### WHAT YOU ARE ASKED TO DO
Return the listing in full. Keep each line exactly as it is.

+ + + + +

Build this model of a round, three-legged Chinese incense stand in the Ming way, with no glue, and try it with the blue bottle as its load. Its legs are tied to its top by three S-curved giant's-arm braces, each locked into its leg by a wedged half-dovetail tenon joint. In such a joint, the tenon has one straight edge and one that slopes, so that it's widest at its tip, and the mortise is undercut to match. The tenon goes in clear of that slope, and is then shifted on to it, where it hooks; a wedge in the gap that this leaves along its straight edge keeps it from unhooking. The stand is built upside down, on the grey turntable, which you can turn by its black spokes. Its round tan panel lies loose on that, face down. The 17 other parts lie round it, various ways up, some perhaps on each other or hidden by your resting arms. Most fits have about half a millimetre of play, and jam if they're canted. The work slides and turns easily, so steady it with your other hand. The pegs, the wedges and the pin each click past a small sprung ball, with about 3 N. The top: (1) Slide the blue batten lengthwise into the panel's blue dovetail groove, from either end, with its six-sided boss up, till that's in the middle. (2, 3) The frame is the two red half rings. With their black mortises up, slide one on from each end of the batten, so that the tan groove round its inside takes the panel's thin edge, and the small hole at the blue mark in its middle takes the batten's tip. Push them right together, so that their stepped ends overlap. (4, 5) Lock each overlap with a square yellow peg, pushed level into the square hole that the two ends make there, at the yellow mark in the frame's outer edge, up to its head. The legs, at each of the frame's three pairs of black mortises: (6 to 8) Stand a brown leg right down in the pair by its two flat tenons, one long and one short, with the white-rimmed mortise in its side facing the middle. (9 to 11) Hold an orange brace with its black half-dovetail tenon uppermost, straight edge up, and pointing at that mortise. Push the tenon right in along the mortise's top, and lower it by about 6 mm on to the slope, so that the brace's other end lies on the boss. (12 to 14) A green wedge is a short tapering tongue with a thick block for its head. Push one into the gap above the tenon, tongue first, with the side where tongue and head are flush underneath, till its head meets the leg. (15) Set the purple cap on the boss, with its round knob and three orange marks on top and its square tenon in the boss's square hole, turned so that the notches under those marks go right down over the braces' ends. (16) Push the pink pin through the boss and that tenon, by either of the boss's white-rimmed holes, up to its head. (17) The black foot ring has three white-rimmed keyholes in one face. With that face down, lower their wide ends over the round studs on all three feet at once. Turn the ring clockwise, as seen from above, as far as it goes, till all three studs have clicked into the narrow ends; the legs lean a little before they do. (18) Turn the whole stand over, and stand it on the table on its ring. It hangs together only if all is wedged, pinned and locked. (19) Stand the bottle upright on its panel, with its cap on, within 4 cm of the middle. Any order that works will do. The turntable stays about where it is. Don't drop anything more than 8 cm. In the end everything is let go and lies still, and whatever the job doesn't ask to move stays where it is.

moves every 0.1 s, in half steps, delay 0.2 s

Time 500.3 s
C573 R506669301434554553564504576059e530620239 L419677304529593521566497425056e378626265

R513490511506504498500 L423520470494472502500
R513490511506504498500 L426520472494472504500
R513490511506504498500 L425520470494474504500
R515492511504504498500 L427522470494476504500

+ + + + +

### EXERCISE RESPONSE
Build this model of a round, three-legged Chinese incense stand in the Ming way, with no glue, and try it with the blue bottle as its load. Its legs are tied to its top by three S-curved giant's-arm braces, each locked into its leg by a wedged half-dovetail tenon joint. In such a joint, the tenon has one straight edge and one that slopes, so that it's widest at its tip, and the mortise is undercut to match. The tenon goes in clear of that slope, and is then shifted on to it, where it hooks; a wedge in the gap that this leaves along its straight edge keeps it from unhooking. The stand is built upside down, on the grey turntable, which you can turn by its black spokes. Its round tan panel lies loose on that, face down. The 17 other parts lie round it, various ways up, some perhaps on each other or hidden by your resting arms. Most fits have about half a millimetre of play, and jam if they're canted. The work slides and turns easily, so steady it with your other hand. The pegs, the wedges and the pin each click past a small sprung ball, with about 3 N. The top: (1) Slide the blue batten lengthwise into the panel's blue dovetail groove, from either end, with its six-sided boss up, till that's in the middle. (2, 3) The frame is the two red half rings. With their black mortises up, slide one on from each end of the batten, so that the tan groove round its inside takes the panel's thin edge, and the small hole at the blue mark in its middle takes the batten's tip. Push them right together, so that their stepped ends overlap. (4, 5) Lock each overlap with a square yellow peg, pushed level into the square hole that the two ends make there, at the yellow mark in the frame's outer edge, up to its head. The legs, at each of the frame's three pairs of black mortises: (6 to 8) Stand a brown leg right down in the pair by its two flat tenons, one long and one short, with the white-rimmed mortise in its side facing the middle. (9 to 11) Hold an orange brace with its black half-dovetail tenon uppermost, straight edge up, and pointing at that mortise. Push the tenon right in along the mortise's top, and lower it by about 6 mm on to the slope, so that the brace's other end lies on the boss. (12 to 14) A green wedge is a short tapering tongue with a thick block for its head. Push one into the gap above the tenon, tongue first, with the side where tongue and head are flush underneath, till its head meets the leg. (15) Set the purple cap on the boss, with its round knob and three orange marks on top and its square tenon in the boss's square hole, turned so that the notches under those marks go right down over the braces' ends. (16) Push the pink pin through the boss and that tenon, by either of the boss's white-rimmed holes, up to its head. (17) The black foot ring has three white-rimmed keyholes in one face. With that face down, lower their wide ends over the round studs on all three feet at once. Turn the ring clockwise, as seen from above, as far as it goes, till all three studs have clicked into the narrow ends; the legs lean a little before they do. (18) Turn the whole stand over, and stand it on the table on its ring. It hangs together only if all is wedged, pinned and locked. (19) Stand the bottle upright on its panel, with its cap on, within 4 cm of the middle. Any order that works will do. The turntable stays about where it is. Don't drop anything more than 8 cm. In the end everything is let go and lies still, and whatever the job doesn't ask to move stays where it is.

moves every 0.1 s, in half steps, delay 0.2 s

Time 500.3 s
C573 R506669301434554553564504576059e530620239 L419677304529593521566497425056e378626265

R513490511506504498500 L423520470494472502500
R513490511506504498500 L426520472494472504500
R513490511506504498500 L425520470494474504500
R515492511504504498500 L427522470494476504500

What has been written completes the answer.